I can see this happening two ways:
The classification head could be a concat & avg pool (from the bbox head / FPN) => final linear layer. This may be slower, but would allow one to use pretrained yolo models, and add a classification head on top that could be trained on a different dataset
As (I think) is implemented currently in the classification branch, the linear layer could be a branch from the backbone, whereas the bounding box head would be another branch.
Either approach could facilitate training with a custom dataset where you've got classification labels as well as bounding box annotations for the same image.
Curious to hear your thoughts :)
@rsomani95 yes, we have a branch that trains classification models (with classifier.py) here that we are experimenting with: https://github.com/ultralytics/yolov5/tree/classifier
Generally classification and detection tasks are not intermingled in the same network, or at least I've never seen them mixed together. The architectures are different (head differences), but also the datasets are different, and there's generally no way to convert say a COCO image into a single class nor annotate an Imagenet image with a single bounding box, particularly for some of the more rare classes.
That said, detection models already do classification, they classify every point in the output grid and every anchor within that point. There's an overlap there in theory but in practice they are always isolated tasks as far as I know.
You're right, they're not coupled together in any public dataset that I know of. But I can easily imagine a scenario where both would be visible. One may want to do scene recognition and also recognise objects within the scene. Take the following image for example:
The scene is a parking-lot
, and there are objects of interest, like car
s in it. Here, one needs to look at the image in entirety to deduce that it's a parking-lot
.
My original question stemmed from having looked at the classification branch. I was curious if that + detection could be done together. Maybe this is an eclectic scenario given the state of public datasets, but I think having a model that could do it may encourage folks to formulate such problems more meaningfully?

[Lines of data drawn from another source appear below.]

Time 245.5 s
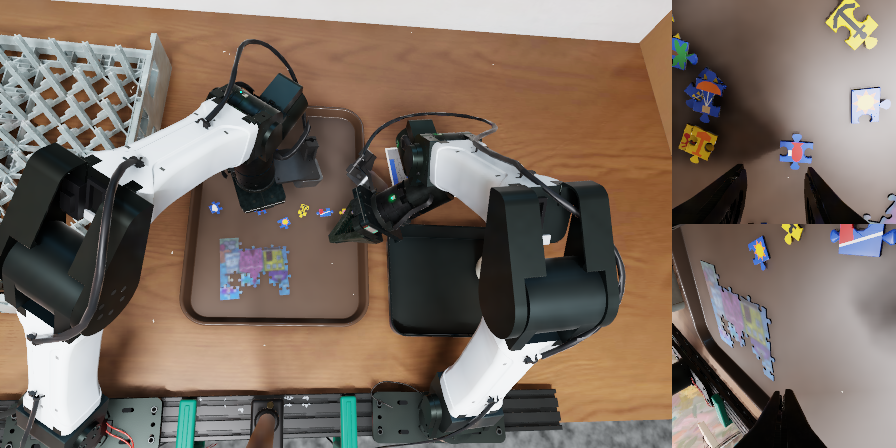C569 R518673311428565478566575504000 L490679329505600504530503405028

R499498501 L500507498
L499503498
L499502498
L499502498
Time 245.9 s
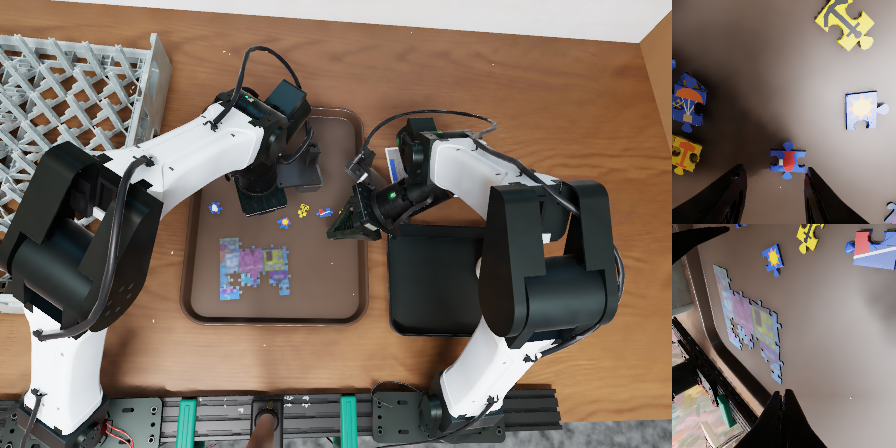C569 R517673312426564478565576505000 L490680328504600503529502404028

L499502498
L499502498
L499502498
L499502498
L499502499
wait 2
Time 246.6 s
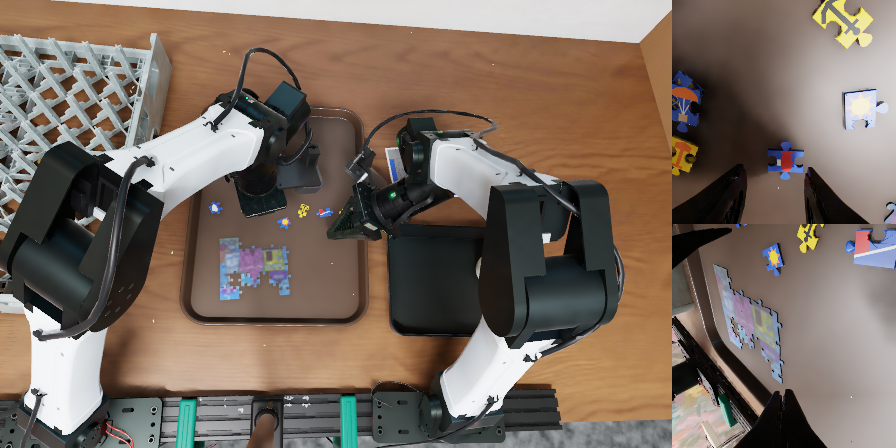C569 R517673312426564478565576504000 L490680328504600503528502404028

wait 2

@rsomani95 yes, many organizations exploit a single backbone for multiple tasks, i.e. Karpathy at Tesla calls this a 'hydra' network after the multi-headed monster from Greek mythology.
@glenn-jocher That's where I first learnt about it too. The Greek mythology tidbit is a nice touch.
What I meant to ask with my first question was if you guys considered extending yolov5 to be adapted into a 'hydra' like network? I'm currently trying to implement this with icevision
and was curious if you guys had this in your roadmap.
@rsomani95 well, it's somewhat complicated to introduce additional tasks/heads onto a backbone as the losses begin competing with each other, and you have to balance them accordingly, which takes experimentation etc etc.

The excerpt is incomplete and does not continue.